如何将数据分成 3 部分,其中之一不会被使用? [英] How to split data into 3 parts, one of which wont be used?
问题描述
我有一个 csv,我想把 80% 分成训练,10% 分成开发测试,10% 分成测试集.开发测试不会被进一步使用.
我已经把它设置成:
导入sklearn导入 csvwith open('Letter.csv') as f:读者 = csv.reader(f)annotated_data = [r for r in reader]
和分裂:
随机导入随机种子(1234)random.shuffle(annotated_data)
但是我看到的所有拆分都只分成了 2 组,而且我看不到在哪里指定要拆分的分区数量,例如我想要 80% 的训练.也许我是盲人,但有人能帮帮我吗?我不知道如何使用熊猫.
此外,一旦我拆分了它,我该如何分别访问这些集合?例如,我可以将每个记录作为一个整体读取并计算条目的数量,但是一旦我拆分它,我想计算每个集合中有多少记录.对不起,如果这值得它自己的帖子,但我不想垃圾邮件.

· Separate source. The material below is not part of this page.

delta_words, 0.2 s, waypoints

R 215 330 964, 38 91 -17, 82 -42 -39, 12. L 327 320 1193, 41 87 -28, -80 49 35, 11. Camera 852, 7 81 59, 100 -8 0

不,在 scikit-learn 中可以直接拆分为三个集合.典型的方法是两次拆分两次.在 80/20 中,然后将 20% 拆分为 50/50.您想检查 train_test_split
-函数.
本质上,带有数据 X
和 y
的代码可能如下所示:
将 numpy 导入为 np从 sklearn.model_selection 导入 train_test_splitX, y = np.arange(100).reshape((5, 2)), range(5)X_train, X_tmp, y_train, y_tmp = train_test_split(X, y, test_size=0.2)X_dev, X_test, y_dev, y_test = train_test_split(X_tmp, y_tmp, test_size=0.5)

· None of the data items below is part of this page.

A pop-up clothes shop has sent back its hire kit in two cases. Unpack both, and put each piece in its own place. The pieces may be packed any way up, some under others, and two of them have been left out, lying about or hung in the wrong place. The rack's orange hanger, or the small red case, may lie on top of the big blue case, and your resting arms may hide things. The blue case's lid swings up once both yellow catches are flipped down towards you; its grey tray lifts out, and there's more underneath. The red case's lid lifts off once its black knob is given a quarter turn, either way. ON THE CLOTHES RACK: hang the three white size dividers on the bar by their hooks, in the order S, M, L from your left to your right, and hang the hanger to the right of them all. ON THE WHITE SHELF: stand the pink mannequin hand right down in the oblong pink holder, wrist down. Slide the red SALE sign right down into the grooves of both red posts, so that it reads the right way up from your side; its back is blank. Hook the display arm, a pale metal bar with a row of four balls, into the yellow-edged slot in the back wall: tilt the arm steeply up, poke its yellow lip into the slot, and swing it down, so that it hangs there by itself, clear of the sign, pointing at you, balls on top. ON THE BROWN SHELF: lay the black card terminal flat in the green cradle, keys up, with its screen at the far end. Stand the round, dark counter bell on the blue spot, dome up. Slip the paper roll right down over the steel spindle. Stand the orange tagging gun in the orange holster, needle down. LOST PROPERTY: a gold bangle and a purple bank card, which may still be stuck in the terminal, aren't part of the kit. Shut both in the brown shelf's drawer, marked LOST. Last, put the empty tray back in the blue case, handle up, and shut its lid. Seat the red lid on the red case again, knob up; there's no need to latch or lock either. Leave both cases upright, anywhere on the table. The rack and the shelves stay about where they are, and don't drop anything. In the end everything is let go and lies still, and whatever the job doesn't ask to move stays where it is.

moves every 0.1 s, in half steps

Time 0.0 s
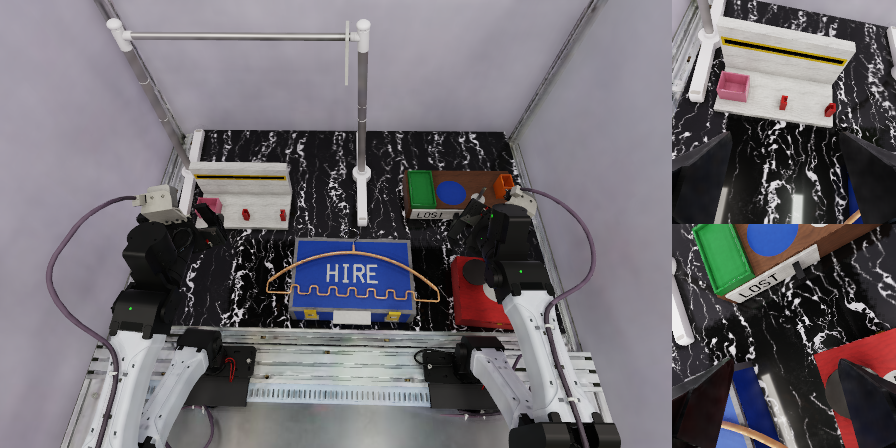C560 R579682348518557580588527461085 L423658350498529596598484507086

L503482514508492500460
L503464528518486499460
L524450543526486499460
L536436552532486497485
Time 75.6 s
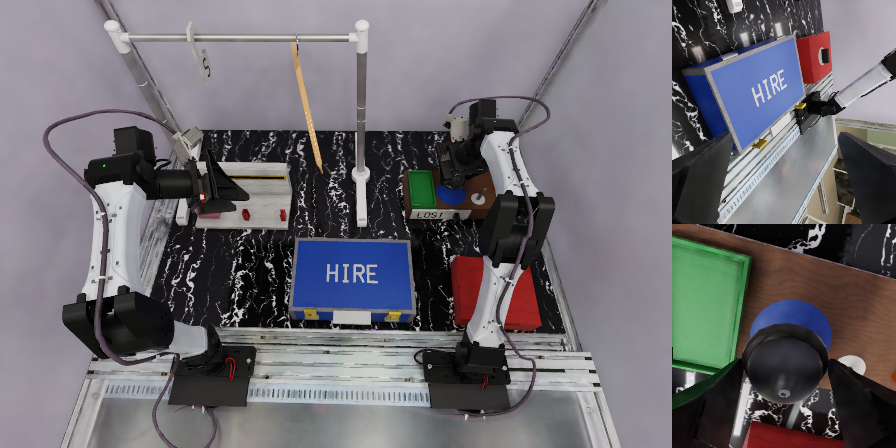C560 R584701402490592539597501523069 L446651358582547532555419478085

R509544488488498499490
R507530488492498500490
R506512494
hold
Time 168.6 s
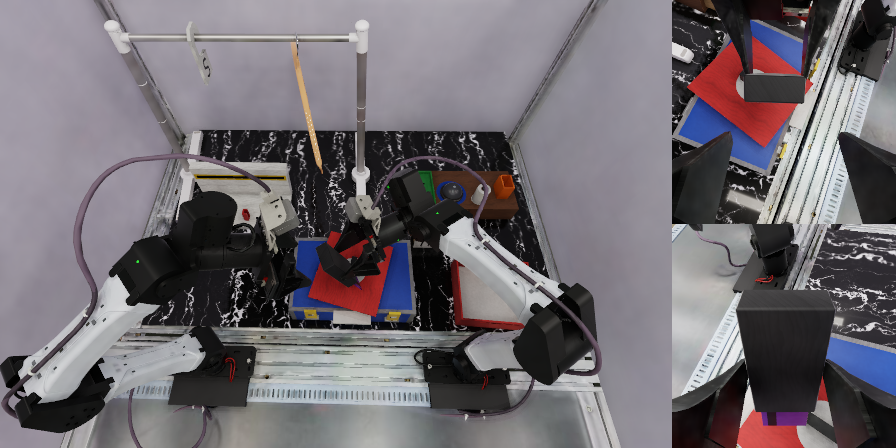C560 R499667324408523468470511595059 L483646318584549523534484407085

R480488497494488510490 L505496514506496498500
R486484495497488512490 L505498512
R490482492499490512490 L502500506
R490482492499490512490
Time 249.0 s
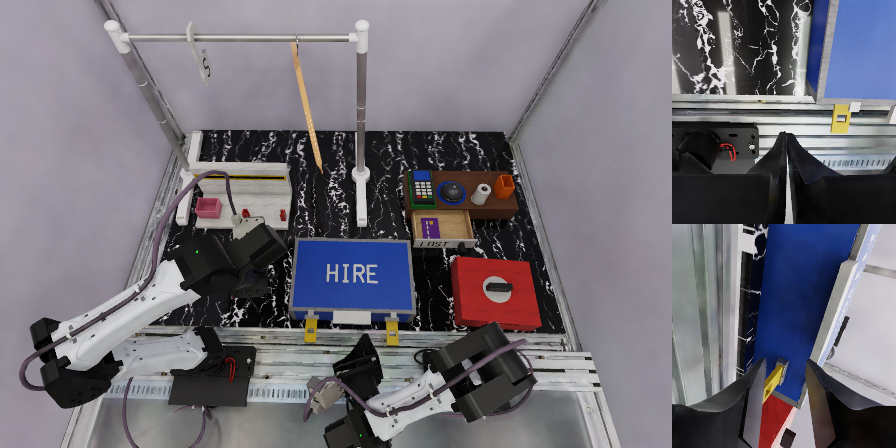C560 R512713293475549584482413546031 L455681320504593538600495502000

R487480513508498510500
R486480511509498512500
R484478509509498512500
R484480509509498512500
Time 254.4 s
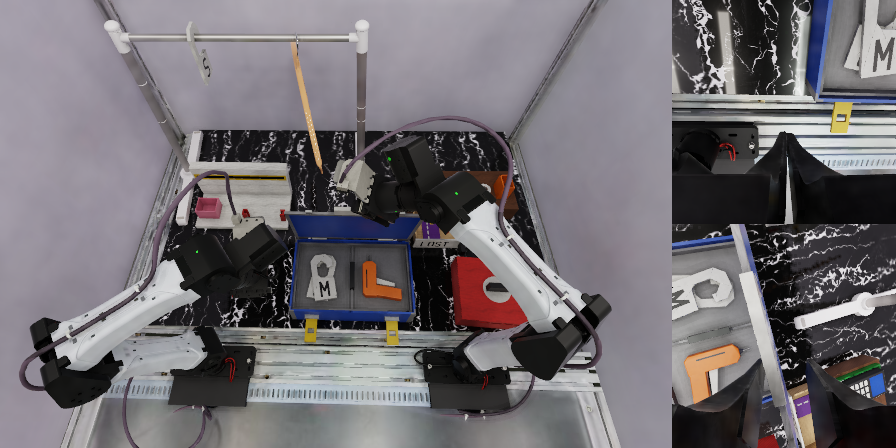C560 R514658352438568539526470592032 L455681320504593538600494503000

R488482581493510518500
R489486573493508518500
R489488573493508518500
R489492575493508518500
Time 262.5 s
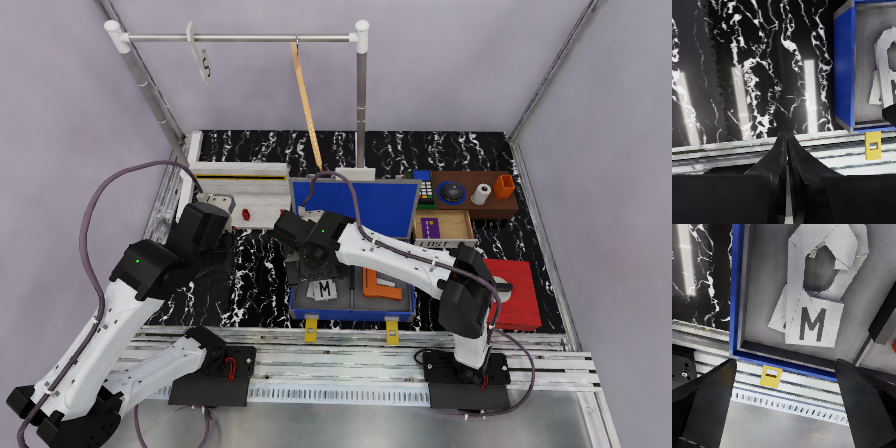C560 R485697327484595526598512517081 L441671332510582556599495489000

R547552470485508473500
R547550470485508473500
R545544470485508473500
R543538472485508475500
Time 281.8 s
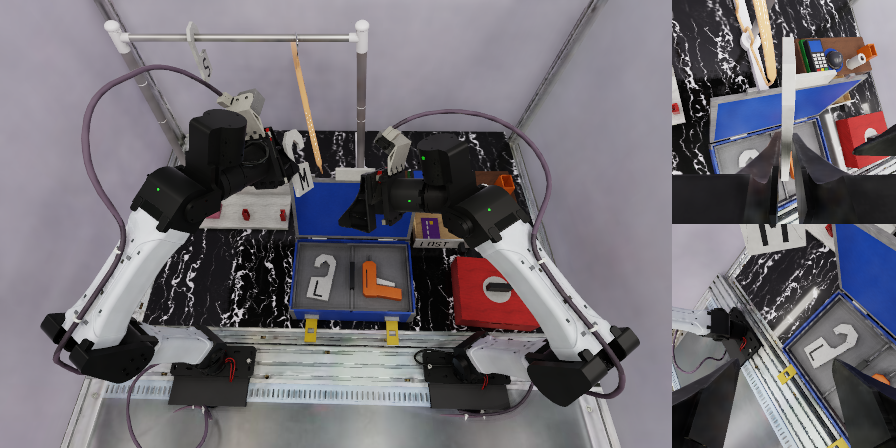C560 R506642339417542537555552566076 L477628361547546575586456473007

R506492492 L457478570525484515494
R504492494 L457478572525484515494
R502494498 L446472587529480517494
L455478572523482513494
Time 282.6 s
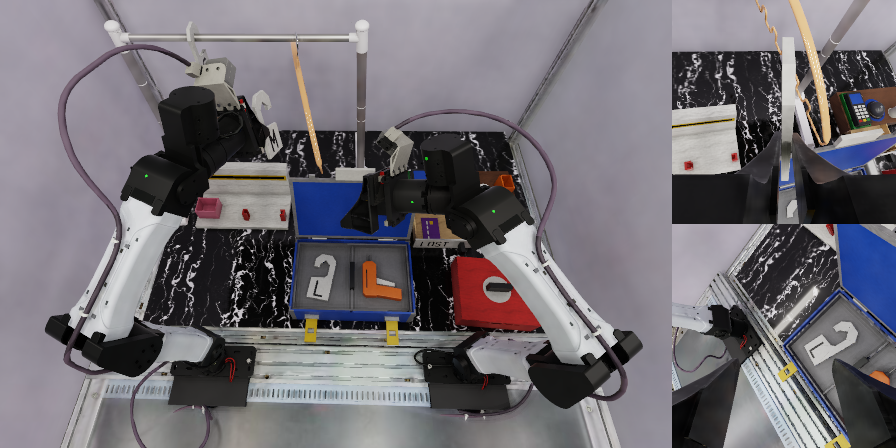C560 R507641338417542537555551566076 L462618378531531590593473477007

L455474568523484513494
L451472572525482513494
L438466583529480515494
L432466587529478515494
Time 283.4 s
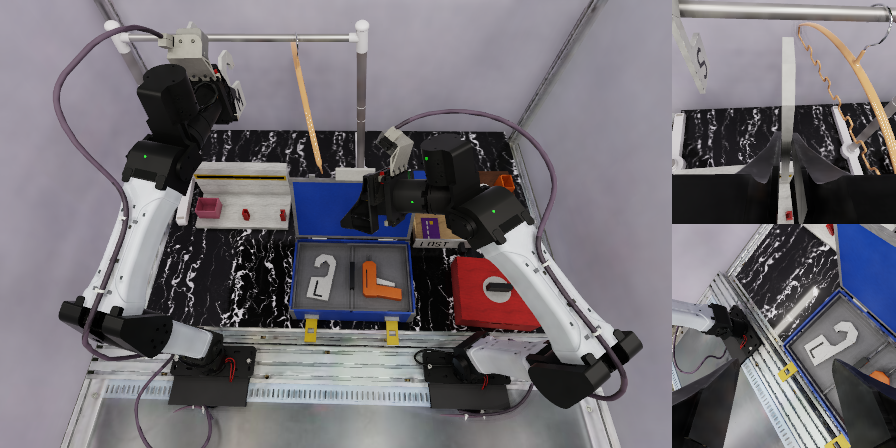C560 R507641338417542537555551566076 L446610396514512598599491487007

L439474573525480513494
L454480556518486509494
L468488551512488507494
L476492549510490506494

现在你想要使用 (X_train, y_train)
、(X_dev, y_dev)
和 (X_test, y_test)
>
I've got a csv that I want to split 80% into training, 10% into dev-test and 10% into test set. The dev-test wont be used further.
I've got it set up like:
import sklearn
import csv
with open('Letter.csv') as f:
reader = csv.reader(f)
annotated_data = [r for r in reader]
and for splitting:
import random
random.seed(1234)
random.shuffle(annotated_data)
But all the splitting I've seen only slips into 2 sets, and I can't see where to specify how much partition to split it with, eg I want 80% training. Maybe I'm blind, but can anyone help me? I don't know how to use pandas.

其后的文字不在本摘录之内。